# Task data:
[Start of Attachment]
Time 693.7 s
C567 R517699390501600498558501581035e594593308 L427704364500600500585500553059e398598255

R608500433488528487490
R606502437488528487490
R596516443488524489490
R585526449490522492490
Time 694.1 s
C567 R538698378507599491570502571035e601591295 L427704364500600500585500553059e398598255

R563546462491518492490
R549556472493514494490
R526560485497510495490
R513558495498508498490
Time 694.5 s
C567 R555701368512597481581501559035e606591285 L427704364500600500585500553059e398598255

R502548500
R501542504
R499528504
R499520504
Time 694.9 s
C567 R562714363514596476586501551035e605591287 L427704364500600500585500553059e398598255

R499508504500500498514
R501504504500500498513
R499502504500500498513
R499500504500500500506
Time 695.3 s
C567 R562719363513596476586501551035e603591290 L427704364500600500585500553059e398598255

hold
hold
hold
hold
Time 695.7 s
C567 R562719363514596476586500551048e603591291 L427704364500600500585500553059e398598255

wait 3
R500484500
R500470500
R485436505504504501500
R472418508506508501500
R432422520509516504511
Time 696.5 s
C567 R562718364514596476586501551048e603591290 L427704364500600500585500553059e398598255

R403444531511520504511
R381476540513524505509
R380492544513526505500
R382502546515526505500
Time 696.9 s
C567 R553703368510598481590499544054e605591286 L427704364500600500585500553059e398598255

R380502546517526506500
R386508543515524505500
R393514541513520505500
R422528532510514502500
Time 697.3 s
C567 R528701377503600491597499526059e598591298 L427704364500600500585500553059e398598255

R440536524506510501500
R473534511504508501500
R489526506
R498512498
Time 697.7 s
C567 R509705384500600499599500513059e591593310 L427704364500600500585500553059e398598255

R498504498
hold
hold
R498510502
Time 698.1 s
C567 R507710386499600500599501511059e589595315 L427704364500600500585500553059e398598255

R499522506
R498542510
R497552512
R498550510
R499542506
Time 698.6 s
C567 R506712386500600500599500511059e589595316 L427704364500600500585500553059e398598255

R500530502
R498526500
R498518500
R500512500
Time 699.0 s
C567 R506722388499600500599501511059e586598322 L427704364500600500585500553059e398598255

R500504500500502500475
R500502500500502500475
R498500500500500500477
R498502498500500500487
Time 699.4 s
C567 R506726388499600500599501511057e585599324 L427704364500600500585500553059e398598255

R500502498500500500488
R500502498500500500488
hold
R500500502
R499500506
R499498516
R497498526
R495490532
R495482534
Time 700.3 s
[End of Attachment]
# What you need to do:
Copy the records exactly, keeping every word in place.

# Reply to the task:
Time 693.7 s
C567 R517699390501600498558501581035e594593308 L427704364500600500585500553059e398598255

R608500433488528487490
R606502437488528487490
R596516443488524489490
R585526449490522492490
Time 694.1 s
C567 R538698378507599491570502571035e601591295 L427704364500600500585500553059e398598255

R563546462491518492490
R549556472493514494490
R526560485497510495490
R513558495498508498490
Time 694.5 s
C567 R555701368512597481581501559035e606591285 L427704364500600500585500553059e398598255

R502548500
R501542504
R499528504
R499520504
Time 694.9 s
C567 R562714363514596476586501551035e605591287 L427704364500600500585500553059e398598255

R499508504500500498514
R501504504500500498513
R499502504500500498513
R499500504500500500506
Time 695.3 s
C567 R562719363513596476586501551035e603591290 L427704364500600500585500553059e398598255

hold
hold
hold
hold
Time 695.7 s
C567 R562719363514596476586500551048e603591291 L427704364500600500585500553059e398598255

wait 3
R500484500
R500470500
R485436505504504501500
R472418508506508501500
R432422520509516504511
Time 696.5 s
C567 R562718364514596476586501551048e603591290 L427704364500600500585500553059e398598255

R403444531511520504511
R381476540513524505509
R380492544513526505500
R382502546515526505500
Time 696.9 s
C567 R553703368510598481590499544054e605591286 L427704364500600500585500553059e398598255

R380502546517526506500
R386508543515524505500
R393514541513520505500
R422528532510514502500
Time 697.3 s
C567 R528701377503600491597499526059e598591298 L427704364500600500585500553059e398598255

R440536524506510501500
R473534511504508501500
R489526506
R498512498
Time 697.7 s
C567 R509705384500600499599500513059e591593310 L427704364500600500585500553059e398598255

R498504498
hold
hold
R498510502
Time 698.1 s
C567 R507710386499600500599501511059e589595315 L427704364500600500585500553059e398598255

R499522506
R498542510
R497552512
R498550510
R499542506
Time 698.6 s
C567 R506712386500600500599500511059e589595316 L427704364500600500585500553059e398598255

R500530502
R498526500
R498518500
R500512500
Time 699.0 s
C567 R506722388499600500599501511059e586598322 L427704364500600500585500553059e398598255

R500504500500502500475
R500502500500502500475
R498500500500500500477
R498502498500500500487
Time 699.4 s
C567 R506726388499600500599501511057e585599324 L427704364500600500585500553059e398598255

R500502498500500500488
R500502498500500500488
hold
R500500502
R499500506
R499498516
R497498526
R495490532
R495482534
Time 700.3 s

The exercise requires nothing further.